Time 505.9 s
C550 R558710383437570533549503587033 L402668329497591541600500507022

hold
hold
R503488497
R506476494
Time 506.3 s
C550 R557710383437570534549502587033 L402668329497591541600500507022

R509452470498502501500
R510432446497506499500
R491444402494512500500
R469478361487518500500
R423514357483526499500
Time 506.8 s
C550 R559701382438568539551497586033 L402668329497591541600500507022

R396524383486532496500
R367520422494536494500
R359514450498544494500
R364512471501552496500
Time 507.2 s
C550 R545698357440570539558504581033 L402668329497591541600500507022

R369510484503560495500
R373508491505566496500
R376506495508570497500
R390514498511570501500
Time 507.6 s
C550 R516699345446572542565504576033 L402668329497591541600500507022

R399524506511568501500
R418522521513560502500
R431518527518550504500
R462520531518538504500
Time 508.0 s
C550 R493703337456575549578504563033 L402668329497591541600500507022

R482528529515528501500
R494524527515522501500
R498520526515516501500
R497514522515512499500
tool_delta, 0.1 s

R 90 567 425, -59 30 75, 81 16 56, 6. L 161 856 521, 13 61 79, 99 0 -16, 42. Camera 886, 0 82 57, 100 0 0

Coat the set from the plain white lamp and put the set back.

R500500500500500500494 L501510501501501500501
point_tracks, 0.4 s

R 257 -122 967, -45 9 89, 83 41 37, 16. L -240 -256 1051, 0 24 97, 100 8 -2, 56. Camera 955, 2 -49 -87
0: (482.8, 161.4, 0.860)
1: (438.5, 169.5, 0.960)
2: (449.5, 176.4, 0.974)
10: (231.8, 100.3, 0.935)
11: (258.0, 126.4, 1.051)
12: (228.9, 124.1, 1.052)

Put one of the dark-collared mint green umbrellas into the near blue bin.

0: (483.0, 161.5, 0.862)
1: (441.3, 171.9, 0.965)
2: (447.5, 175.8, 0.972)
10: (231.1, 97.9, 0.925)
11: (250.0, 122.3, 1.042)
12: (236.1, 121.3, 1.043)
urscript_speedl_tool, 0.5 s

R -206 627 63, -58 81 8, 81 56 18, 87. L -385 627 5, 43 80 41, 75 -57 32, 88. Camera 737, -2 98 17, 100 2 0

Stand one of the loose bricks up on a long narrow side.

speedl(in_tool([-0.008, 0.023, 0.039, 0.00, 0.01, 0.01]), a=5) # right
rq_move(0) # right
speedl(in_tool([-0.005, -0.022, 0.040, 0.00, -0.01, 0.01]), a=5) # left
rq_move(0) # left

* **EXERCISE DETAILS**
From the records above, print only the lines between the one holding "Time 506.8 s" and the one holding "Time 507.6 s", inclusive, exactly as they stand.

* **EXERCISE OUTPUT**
Time 506.8 s
C550 R559701382438568539551497586033 L402668329497591541600500507022

R396524383486532496500
R367520422494536494500
R359514450498544494500
R364512471501552496500
Time 507.2 s
C550 R545698357440570539558504581033 L402668329497591541600500507022

R369510484503560495500
R373508491505566496500
R376506495508570497500
R390514498511570501500
Time 507.6 s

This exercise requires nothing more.